Formado despretensiosamente, o grupo Secos&Molhados virou febre nacional em questão de dias. O primeiro disco, lançado em 1973, exigiu que a gravadora usasse Lps do estoque para dar conta da demanda por vinil, para prensar mais álbuns, tamanha a procura. Em alguns meses, pelo menos 1 milhão de discos foram vendidos. João Ricardo queria um intérprete “diferente”, Luhli apresentou um hippie que vendia artesanato na praia: Ney Matogrosso. Além deles, Gerson Conrad, amigo de João, e Marcelo Frias, que entrou na famosa capa das cabeças, mas não ficou no grupo. Só que quando saiu o segundo LP (gravado em junho de 1974), já estava tudo desfeito, basicamente por desentendimentos financeiros. Ney só esperou o lançamento para sair formalmente do grupo e decolar na carreira solo. Assim, esse disco nem sempre é lembrado, embora seja muito bom. Mas é compreensível: afinal, a estreia foi um furor.

Sinal Fechado

Chico Buarque andava cansado da censura, que o elegera como alvo preferencial.
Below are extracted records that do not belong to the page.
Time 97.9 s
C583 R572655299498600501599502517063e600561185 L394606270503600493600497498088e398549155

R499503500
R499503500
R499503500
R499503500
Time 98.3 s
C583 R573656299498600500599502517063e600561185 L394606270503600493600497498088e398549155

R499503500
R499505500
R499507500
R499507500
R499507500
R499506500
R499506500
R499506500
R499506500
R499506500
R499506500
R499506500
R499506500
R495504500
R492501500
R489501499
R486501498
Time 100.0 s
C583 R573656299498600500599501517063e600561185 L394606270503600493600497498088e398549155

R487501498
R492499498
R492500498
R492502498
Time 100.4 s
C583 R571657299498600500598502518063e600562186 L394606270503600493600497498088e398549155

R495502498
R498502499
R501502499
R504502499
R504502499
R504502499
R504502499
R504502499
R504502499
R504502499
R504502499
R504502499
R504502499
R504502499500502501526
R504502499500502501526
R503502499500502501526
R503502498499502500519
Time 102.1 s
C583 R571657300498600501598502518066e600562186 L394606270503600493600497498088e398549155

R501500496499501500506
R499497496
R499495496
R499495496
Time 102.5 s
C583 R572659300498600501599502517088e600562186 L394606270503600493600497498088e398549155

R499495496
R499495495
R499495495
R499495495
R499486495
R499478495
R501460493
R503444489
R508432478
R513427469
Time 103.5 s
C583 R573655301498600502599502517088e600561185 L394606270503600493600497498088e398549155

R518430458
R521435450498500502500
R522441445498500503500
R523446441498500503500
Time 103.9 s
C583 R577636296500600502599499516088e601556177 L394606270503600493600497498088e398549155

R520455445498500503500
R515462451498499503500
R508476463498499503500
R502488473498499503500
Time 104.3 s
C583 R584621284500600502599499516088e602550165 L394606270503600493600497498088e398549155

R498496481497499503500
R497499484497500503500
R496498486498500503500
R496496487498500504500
No ano anterior, o disco com as músicas da peça Calabar, parceria com Ruy Guerra, saiu mutilada. Nem a própria encenação chegou ao teatro, porque a censura obrigatória não compareceu aos ensaios e, portanto, não houve liberação. “Falimos”, disse Chico. Como o sinal parecia literalmente fechado, surgiu então a ideia de um disco em que ele cantasse obras de outros artistas. Entre elas, uma parceria de dois desconhecidos: Leonel Paiva e Julinho da Adelaide, Acorda Amor, que muitos batizaram de Chama o ladrão. Chico inventou o pseudônimo de Julinho da Adelaide para driblar a censura, e deu certo. Teve até entrevista publicada em jornal. Mas o truque logo foi descoberto.

A Tábua de Esmeralda

Os alquimistas estão chegando anunciava Jorge Ben logo na primeira faixa de seu álbum mais lembrado. Difícil é definir o estilo do artista, hoje Benjor. Amigo da turma da Jovem Guarda, bebeu da Bossa Nova, se aproximou dos tropicalistas, manteve as influências africanas, mas apareceu fazendo samba-rock. Este já é o 11º disco do compositor carioca, desde Samba Esquema Novo (1963), e entrou em lista da revista Rolling Stone como um dos 100 principais álbuns da MPB.

Tudo foi feito pelo sol

Os Mutantes originais, surgidos nos anos 1960, já tinham se desfeito. Arnaldo Baptista foi para um lado, Rita Lee para outro (Cilibrinas do Éden, Tutti-Frutti), assim como outros integrantes da banda. A esta altura, já tinham sido montadas seis formações, lideradas por Sérgio Dias, irmão de Arnaldo. Este acabou sendo o penúltimo disco gravado, e segundo as informações da época teve boa vendagem. No mesmo ano, Rita lançou seu primeiro disco com o grupo Tutti-Frutti (Atrás do porto tem uma cidade). Ja nos anos 2000, Sérgio conseguiu arregimentar Arnaldo para mais uma retomada mutante, com Zélia Duncan nos vocais.